A multimodal framework for automatic brain tumor segmentation was developed by determining variability estimates of the tumor boundary. The method works by first preprocessing and conditioning multimodal MR images, obtaining a prior distribution for normal brain tissues, determining a preliminary tumor ROI based on higher-order image features from non-normal tissues, and then analyzing the total variation observed on the local tumor region to determine the possible boundaries for each tumor sub-region. As imaging technology and standards rapidly change and increase in complexity in neuro-oncology, the addition of an accurate and robust method that identifies the tumor boundaries with an estimate of error can improve upon the manual measurements currently employed for assessment.

Acknowledgements

Research supported by the National Cancer Institute of the National Institutes of Health under award number R01CA1575533

References

1. Menze, Bjoern, Mauricio Reyes, and Koen Van Leemput. "The Multimodal Brain TumorImage Segmentation Benchmark (BRATS)." (2015).

2. Bauer Stefan, et al. "A survey of MRI-based medical image analysis for brain tumor studies." Physics in medicine and biology 58.13 (2013): R97.

3. Lorio, Sara, et al. "New tissue priors for improved automated classification of subcortical brain structures on MRI." NeuroImage 130 (2016): 157-166.

4. M. Jenkinson, P.R. Bannister, J.M. Brady, and S.M. Smith. Improved optimization for the robust and accurate linear registration and motion correction of brain images. NeuroImage, 17(2):825-841, 2002.

5. The Cancer Genome Atlas. TCGA Research Network: http://cancergenome.nih.gov/


Figures

Figure1. Overall segmentation process from input multimodal MRI, feature extraction and preliminary tumor ROI calculation by supervoxel classification and finally a tumor histogram variability analysis to generate segmentation error estimates for the overall tumor boundary and different tumor components. The process is repeated for all time-points (i.e., scanner visits) available for an input subject. The output variability maps are a graphical representation that reflect the likely location of a heterogeneous tumor boundary.

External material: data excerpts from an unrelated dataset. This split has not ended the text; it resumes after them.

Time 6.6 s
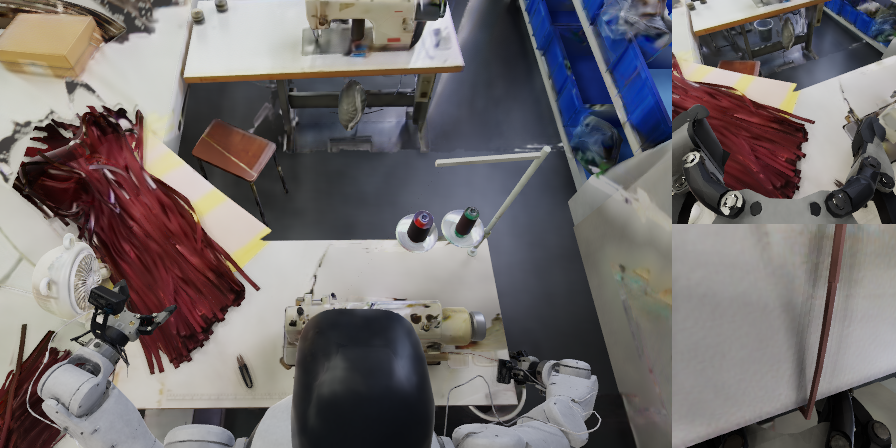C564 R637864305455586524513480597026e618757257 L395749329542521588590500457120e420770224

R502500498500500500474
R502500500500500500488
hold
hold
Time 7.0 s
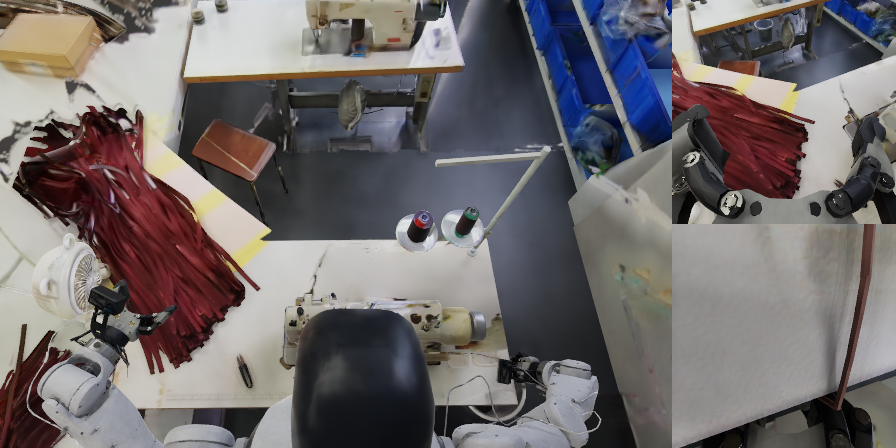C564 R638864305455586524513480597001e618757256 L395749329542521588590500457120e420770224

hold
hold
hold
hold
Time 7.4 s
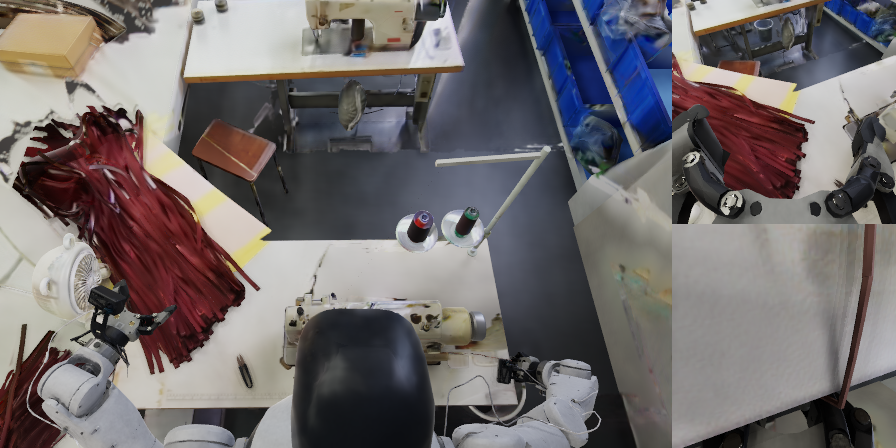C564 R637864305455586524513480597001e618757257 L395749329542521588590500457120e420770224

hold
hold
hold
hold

Figure 2. Tumor segmentation results for three different subjects. First and second rows represent the input post-contrast T1-weighted and FLAIR scans respectively for each subject (column), rows three to five show the result of the variability analysis to find different boundary estimations on each tumor (edema, enhancing and necrosis respectively) (non-enhancing tumor is not shown in this example). The color bar represents the pixel-wise probability for each tumor tissue. Finally, the bottom row displays a color coded binary mask that represents the total abnormality (all components) and subclasses (enhancing shown in red, vasogenic edema in blue and necrosis in green).

Figure 3. Box-plot shows the proposed method’s performance for the full dataset and each patient cohort (group A is a subset of 110 patients from the TCGA dataset and group B is a group of 20 patients from our institutional dataset). These metrics were obtained using the Dice similarity coefficient to compare a binarized tumor mask generated by the proposed approach and a segmentation gold standard produced by a domain expert (neuroradiologist). The label “Total” refers to all tumor components (edema, enhancing, necrosis and non-enhancing tumor) and the label “Core” refers to the tumor core (excluding regions of vasogenic edema).

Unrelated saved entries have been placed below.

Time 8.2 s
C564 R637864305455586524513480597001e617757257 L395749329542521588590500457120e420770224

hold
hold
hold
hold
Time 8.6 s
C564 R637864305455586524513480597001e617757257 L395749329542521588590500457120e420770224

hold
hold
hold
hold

Figure 4. Example of tumor progression over time. Showing volume measurement for each time-point with its respective error estimate. As time passes it becomes critical to evaluate if the action taken at a given point in time (e.g., chemotherapy, radiotherapy) had a significant effect on the tumor characteristics observed on the following MRI scans. The proposed segmentation method with analysis of tumor boundary variability enables clinicians to have different estimates of tumor characteristics (e.g., tumor volume, grow rate) and statistically define if there has been significant change over time or not (e.g., analysis of variance), essential for subsequent treatment planning.